Now, let's take a quick look at how to use output from the auparse normalizer. I will not repeat the explanation of how auparse_normalize works. Please refer to the original article for a deeper explanation. The next program takes its input from stdin. So, run ausearch --raw and pipe that into the following program.


#!/usr/bin/env python3

import sys
import auparse
import audit

aup = auparse.AuParser(auparse.AUSOURCE_DESCRIPTOR, 0);
if not aup:
    print("Error initializing")
    sys.exit(1)

while aup.parse_next_event():
    print("---")
    mytype = aup.get_type_name()
    print("event: ", mytype)

    if aup.aup_normalize(auparse.NORM_OPT_NO_ATTRS):
        print("Error normalizing")
        continue

    try:
        evkind = aup.aup_normalize_get_event_kind()
    except RuntimeError:
        evkind = ""
    print("  event-kind:", evkind)

    if aup.aup_normalize_session():
        print("  session:", aup.interpret_field())

    if aup.aup_normalize_subject_primary():
        subj = aup.interpret_field()
        field = aup.get_field_name()
        if subj == "unset":
            subj = "system"
        print("  subject.primary:", field, "=", subj)
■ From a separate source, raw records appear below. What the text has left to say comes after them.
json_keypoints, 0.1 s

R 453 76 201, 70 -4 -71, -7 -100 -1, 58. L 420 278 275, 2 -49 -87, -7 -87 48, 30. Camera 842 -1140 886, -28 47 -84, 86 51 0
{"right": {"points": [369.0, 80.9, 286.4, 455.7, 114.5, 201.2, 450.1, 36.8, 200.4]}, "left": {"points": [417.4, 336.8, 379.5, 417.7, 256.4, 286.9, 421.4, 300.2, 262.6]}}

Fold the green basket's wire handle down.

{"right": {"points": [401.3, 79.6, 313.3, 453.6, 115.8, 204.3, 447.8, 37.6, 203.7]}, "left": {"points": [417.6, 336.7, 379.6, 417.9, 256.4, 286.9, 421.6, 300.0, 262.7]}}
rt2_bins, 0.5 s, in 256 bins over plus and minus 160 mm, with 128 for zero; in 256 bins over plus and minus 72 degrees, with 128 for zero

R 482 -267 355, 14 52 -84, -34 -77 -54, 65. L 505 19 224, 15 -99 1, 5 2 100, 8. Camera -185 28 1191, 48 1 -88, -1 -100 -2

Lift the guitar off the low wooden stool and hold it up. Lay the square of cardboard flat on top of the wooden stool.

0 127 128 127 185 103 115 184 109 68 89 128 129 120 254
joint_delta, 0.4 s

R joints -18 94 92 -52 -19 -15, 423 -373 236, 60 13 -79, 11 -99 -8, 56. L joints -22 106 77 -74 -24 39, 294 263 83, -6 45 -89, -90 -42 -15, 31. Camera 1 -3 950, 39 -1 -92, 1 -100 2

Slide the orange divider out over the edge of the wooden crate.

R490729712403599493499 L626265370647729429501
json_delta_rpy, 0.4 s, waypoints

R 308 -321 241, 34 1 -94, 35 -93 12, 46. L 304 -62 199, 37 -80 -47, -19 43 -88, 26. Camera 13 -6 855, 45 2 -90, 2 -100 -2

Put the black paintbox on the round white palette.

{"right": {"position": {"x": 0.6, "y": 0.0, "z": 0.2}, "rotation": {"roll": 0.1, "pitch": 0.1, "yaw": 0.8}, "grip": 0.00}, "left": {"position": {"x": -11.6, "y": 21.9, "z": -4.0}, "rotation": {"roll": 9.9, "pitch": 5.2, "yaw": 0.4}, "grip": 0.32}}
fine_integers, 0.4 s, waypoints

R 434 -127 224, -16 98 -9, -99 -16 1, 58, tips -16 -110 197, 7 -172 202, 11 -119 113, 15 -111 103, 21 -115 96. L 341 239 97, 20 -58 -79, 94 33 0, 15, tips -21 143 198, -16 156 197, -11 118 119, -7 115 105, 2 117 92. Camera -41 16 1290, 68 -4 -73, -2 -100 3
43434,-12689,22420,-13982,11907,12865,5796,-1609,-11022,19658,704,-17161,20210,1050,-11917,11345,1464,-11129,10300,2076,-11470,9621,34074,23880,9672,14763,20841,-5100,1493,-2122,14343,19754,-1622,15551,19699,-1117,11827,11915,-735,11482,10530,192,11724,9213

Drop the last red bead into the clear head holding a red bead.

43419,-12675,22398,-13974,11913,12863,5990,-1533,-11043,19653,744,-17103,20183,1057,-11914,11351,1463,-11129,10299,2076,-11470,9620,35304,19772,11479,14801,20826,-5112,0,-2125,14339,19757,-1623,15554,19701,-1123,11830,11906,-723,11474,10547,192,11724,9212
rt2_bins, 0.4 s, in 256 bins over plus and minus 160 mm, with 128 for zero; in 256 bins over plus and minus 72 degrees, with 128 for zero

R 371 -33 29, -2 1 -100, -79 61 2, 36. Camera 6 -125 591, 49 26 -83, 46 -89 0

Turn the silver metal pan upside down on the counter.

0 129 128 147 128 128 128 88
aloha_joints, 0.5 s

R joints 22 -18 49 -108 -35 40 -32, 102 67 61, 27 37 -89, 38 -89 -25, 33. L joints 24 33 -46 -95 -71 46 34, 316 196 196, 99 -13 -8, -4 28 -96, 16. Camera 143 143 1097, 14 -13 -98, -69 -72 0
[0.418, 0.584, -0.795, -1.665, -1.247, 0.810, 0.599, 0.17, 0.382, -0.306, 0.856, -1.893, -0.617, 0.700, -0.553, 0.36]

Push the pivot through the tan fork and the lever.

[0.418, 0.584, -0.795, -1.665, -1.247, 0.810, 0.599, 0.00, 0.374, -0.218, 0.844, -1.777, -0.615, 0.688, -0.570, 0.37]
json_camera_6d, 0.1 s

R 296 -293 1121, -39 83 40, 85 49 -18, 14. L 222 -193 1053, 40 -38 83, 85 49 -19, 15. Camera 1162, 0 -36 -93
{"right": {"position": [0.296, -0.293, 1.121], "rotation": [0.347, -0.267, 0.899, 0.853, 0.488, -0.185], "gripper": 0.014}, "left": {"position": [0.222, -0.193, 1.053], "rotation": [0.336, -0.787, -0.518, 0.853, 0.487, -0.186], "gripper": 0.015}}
    if aup.aup_normalize_subject_secondary():
        subj = aup.interpret_field()
        field = aup.get_field_name()
        print("  subject.secondary:", field, "=", subj)

    try:
        action = aup.aup_normalize_get_action()
    except RuntimeError:
        action = ""
    print("  action:", action)

    if aup.aup_normalize_object_primary():
        field = aup.get_field_name()
        print("  object.primary:", field, "=", aup.interpret_field())

    if aup.aup_normalize_object_secondary():
        field = aup.get_field_name()
        print("  object.secondary:", field, "=", aup.interpret_field())

    try:
        str = aup.aup_normalize_object_kind()
    except RuntimeError:
       str = ""
    print("  object-kind:", str)

    try:
        how = aup.aup_normalize_how()
    except RuntimeError:
        how = ""
    print("  how:", how)

aup = None
sys.exit(0)



There is one thing about the function names that I wanted to point out. The auparse_normalizer functions are all prefixed with aup_. There were some unfortunate naming collisions that necessitated the change in names.

Another thing to notice is that the normalizer metadata functions can throw exceptions. They are always a RuntimeError whenever the function would have returned NULL as a C function. The above program also shows how to read a file from stdin which is descriptor 0. Below is some sample output:

ausearch --start today --raw | ./test3.py

---
event:  SYSCALL
  event-kind: audit-rule
  session: 4
  subject.primary: auid = sgrubb
  subject.secondary: uid = sgrubb
  action: opened-file
  object.primary: name = /etc/audit/auditd.conf
  object-kind: file
  how: /usr/sbin/ausearch
---
event:  SYSCALL
  event-kind: audit-rule
  session: 4
  subject.primary: auid = sgrubb
  subject.secondary: uid = sgrubb
  action: opened-file
  object.primary: name = /etc/audit/auditd.conf
  object-kind: file
  how: /usr/sbin/ausearch



Conclusion
The auparse python bindings can be used whenever you want to manipulate audit data via python. This might be preferable in some cases where you want to create a Jupyter notebook with some reports inside. Another possibility is that you can go straight to Keras, Theano, or TensorFlow in the same application. We will eventually cover machine learning and the audit logs. It'll take some time to get there because there are a lot of prerequisite setups that you would need to do.